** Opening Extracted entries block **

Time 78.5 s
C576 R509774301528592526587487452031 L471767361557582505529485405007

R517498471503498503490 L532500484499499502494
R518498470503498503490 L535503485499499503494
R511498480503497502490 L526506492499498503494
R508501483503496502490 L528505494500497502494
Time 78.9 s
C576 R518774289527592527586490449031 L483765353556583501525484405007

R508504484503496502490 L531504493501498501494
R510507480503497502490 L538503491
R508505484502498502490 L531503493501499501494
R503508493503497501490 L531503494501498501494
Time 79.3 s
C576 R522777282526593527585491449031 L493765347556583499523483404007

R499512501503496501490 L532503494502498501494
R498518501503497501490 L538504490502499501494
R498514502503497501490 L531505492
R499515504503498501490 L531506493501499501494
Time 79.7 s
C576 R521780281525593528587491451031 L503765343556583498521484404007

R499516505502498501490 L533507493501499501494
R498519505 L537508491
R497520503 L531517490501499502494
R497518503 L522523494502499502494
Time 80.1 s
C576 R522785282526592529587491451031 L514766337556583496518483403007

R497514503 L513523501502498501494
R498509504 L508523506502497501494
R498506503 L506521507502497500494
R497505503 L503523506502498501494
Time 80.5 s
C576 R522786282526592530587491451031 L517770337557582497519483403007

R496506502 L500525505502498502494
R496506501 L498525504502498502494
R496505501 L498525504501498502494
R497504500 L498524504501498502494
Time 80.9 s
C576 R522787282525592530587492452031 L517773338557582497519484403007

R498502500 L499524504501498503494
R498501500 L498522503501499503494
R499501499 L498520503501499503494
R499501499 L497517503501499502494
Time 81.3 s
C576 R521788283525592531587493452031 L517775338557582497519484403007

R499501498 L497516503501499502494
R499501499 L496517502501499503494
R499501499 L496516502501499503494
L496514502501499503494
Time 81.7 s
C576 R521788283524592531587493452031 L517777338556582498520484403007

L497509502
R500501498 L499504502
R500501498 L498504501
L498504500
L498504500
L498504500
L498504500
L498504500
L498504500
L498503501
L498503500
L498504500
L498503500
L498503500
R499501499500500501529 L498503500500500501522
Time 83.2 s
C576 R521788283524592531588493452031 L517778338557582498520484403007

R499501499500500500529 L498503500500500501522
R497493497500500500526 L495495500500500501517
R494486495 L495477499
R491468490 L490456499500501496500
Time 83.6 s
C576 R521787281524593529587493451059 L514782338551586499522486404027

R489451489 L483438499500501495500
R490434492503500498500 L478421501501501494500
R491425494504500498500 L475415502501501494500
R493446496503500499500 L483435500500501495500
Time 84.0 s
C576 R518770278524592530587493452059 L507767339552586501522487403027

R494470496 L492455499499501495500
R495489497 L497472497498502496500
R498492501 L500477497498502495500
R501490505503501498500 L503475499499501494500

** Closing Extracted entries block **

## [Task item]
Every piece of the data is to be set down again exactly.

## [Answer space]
Time 78.5 s
C576 R509774301528592526587487452031 L471767361557582505529485405007

R517498471503498503490 L532500484499499502494
R518498470503498503490 L535503485499499503494
R511498480503497502490 L526506492499498503494
R508501483503496502490 L528505494500497502494
Time 78.9 s
C576 R518774289527592527586490449031 L483765353556583501525484405007

R508504484503496502490 L531504493501498501494
R510507480503497502490 L538503491
R508505484502498502490 L531503493501499501494
R503508493503497501490 L531503494501498501494
Time 79.3 s
C576 R522777282526593527585491449031 L493765347556583499523483404007

R499512501503496501490 L532503494502498501494
R498518501503497501490 L538504490502499501494
R498514502503497501490 L531505492
R499515504503498501490 L531506493501499501494
Time 79.7 s
C576 R521780281525593528587491451031 L503765343556583498521484404007

R499516505502498501490 L533507493501499501494
R498519505 L537508491
R497520503 L531517490501499502494
R497518503 L522523494502499502494
Time 80.1 s
C576 R522785282526592529587491451031 L514766337556583496518483403007

R497514503 L513523501502498501494
R498509504 L508523506502497501494
R498506503 L506521507502497500494
R497505503 L503523506502498501494
Time 80.5 s
C576 R522786282526592530587491451031 L517770337557582497519483403007

R496506502 L500525505502498502494
R496506501 L498525504502498502494
R496505501 L498525504501498502494
R497504500 L498524504501498502494
Time 80.9 s
C576 R522787282525592530587492452031 L517773338557582497519484403007

R498502500 L499524504501498503494
R498501500 L498522503501499503494
R499501499 L498520503501499503494
R499501499 L497517503501499502494
Time 81.3 s
C576 R521788283525592531587493452031 L517775338557582497519484403007

R499501498 L497516503501499502494
R499501499 L496517502501499503494
R499501499 L496516502501499503494
L496514502501499503494
Time 81.7 s
C576 R521788283524592531587493452031 L517777338556582498520484403007

L497509502
R500501498 L499504502
R500501498 L498504501
L498504500
L498504500
L498504500
L498504500
L498504500
L498504500
L498503501
L498503500
L498504500
L498503500
L498503500
R499501499500500501529 L498503500500500501522
Time 83.2 s
C576 R521788283524592531588493452031 L517778338557582498520484403007

R499501499500500500529 L498503500500500501522
R497493497500500500526 L495495500500500501517
R494486495 L495477499
R491468490 L490456499500501496500
Time 83.6 s
C576 R521787281524593529587493451059 L514782338551586499522486404027

R489451489 L483438499500501495500
R490434492503500498500 L478421501501501494500
R491425494504500498500 L475415502501501494500
R493446496503500499500 L483435500500501495500
Time 84.0 s
C576 R518770278524592530587493452059 L507767339552586501522487403027

R494470496 L492455499499501495500
R495489497 L497472497498502496500
R498492501 L500477497498502495500
R501490505503501498500 L503475499499501494500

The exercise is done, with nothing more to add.